The moment you close the account and trigger a default, the funder's internal calculus shifts. You're no longer a performing merchant with a temporary cash flow problem. You're a defaulted account. You get moved from the relationship team to the collections team to the litigation team. The people who had authority to cut you a deal are no longer the people handling your file.
And the worst part — if you'd come to the table before the default, you could've negotiated from a position where the funder had something to lose. After the default, the funder has already written you off. They're not negotiating to keep a relationship. They're litigating to recover. That's a fundamentally different conversation, and it's one that goes much worse for you.
8What You Should Do Instead
If you're behind on MCA payments and you're thinking about closing the bank account, stop. Don't do it yet. The instinct to cut off the bleeding is understandable, but the execution matters more than the instinct.

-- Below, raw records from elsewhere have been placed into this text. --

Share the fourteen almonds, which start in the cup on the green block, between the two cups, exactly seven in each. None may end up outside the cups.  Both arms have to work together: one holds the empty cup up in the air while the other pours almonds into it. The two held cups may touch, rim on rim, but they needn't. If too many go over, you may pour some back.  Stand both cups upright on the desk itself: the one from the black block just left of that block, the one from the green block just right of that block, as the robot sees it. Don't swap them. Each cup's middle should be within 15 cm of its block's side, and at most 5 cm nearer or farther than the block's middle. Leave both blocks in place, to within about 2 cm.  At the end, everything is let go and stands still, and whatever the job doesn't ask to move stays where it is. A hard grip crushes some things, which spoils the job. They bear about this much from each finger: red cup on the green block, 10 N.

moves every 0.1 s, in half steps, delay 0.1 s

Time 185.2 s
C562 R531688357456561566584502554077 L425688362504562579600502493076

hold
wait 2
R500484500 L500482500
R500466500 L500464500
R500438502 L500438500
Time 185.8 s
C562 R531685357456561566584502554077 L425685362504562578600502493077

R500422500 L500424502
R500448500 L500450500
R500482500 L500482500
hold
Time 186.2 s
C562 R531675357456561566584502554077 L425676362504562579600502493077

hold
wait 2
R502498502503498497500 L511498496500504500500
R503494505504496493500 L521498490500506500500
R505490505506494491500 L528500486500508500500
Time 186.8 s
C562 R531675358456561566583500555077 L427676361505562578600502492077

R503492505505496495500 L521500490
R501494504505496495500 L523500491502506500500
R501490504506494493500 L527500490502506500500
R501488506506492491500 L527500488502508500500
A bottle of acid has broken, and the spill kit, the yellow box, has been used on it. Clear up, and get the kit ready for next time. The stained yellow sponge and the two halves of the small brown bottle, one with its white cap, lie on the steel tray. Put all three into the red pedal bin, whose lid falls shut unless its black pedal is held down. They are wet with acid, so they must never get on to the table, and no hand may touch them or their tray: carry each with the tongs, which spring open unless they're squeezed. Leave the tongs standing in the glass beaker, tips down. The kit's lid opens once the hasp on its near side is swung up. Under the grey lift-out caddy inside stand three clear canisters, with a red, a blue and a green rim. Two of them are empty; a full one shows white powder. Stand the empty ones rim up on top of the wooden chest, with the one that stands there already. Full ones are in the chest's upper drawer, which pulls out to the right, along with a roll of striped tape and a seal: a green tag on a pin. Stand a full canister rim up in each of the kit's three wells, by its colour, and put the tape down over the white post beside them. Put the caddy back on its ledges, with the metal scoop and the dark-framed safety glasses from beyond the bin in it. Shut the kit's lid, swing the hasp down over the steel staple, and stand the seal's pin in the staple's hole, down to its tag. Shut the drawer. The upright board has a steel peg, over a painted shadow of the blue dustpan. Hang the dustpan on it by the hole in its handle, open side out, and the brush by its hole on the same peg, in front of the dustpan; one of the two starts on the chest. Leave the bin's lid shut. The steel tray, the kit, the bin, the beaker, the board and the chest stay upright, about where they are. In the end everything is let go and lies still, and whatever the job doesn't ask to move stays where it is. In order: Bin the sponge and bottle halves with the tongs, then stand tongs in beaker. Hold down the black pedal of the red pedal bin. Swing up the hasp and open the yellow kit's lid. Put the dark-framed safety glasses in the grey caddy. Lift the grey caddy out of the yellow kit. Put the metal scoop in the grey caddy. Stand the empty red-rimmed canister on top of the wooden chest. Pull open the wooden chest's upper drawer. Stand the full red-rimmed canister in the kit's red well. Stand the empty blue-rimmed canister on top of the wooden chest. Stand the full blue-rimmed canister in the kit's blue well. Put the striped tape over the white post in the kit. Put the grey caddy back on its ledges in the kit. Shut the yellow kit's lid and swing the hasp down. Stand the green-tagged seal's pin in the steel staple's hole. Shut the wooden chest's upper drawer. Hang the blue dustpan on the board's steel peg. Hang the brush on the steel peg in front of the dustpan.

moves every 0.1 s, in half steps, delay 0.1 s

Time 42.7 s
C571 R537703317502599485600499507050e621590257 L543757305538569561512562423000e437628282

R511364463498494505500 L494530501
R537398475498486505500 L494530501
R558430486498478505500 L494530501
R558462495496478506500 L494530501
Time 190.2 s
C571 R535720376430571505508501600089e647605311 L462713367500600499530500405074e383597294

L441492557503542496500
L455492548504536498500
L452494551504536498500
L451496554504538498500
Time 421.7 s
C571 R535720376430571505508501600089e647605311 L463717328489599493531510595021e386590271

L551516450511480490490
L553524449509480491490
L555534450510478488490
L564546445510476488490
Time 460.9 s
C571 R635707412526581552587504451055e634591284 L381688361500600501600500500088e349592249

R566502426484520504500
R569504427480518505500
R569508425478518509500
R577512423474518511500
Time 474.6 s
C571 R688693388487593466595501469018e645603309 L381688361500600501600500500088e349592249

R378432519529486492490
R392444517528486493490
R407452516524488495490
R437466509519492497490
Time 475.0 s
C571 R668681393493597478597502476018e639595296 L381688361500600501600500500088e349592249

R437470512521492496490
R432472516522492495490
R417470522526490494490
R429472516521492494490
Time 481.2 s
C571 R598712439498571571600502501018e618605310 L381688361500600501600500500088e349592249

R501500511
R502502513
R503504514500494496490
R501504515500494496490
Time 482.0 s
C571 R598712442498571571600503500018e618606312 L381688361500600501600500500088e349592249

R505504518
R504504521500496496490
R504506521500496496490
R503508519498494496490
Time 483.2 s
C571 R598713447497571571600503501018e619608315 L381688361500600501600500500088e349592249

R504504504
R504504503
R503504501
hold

Talk to an attorney who specializes in MCA defense before you make any moves. Not a general business attorney. Not your uncle who practices family law. Someone who has seen the inside of these contracts, knows how the funders operate, knows which funders negotiate and which ones litigate first, and can tell you — based on your specific agreements — what your actual options are.
There are real strategies for dealing with MCA debt. Settlements, structured workouts, legal defenses based on usury arguments or contract deficiencies, strategic defaults that are planned and managed rather than reactive. But all of those strategies require that you haven't already blown up the relationship by closing the account with no plan and no counsel.
The bank account move feels like control. It's not. It's a reaction that hands control to the funder and removes every tool you had to manage the outcome on your terms.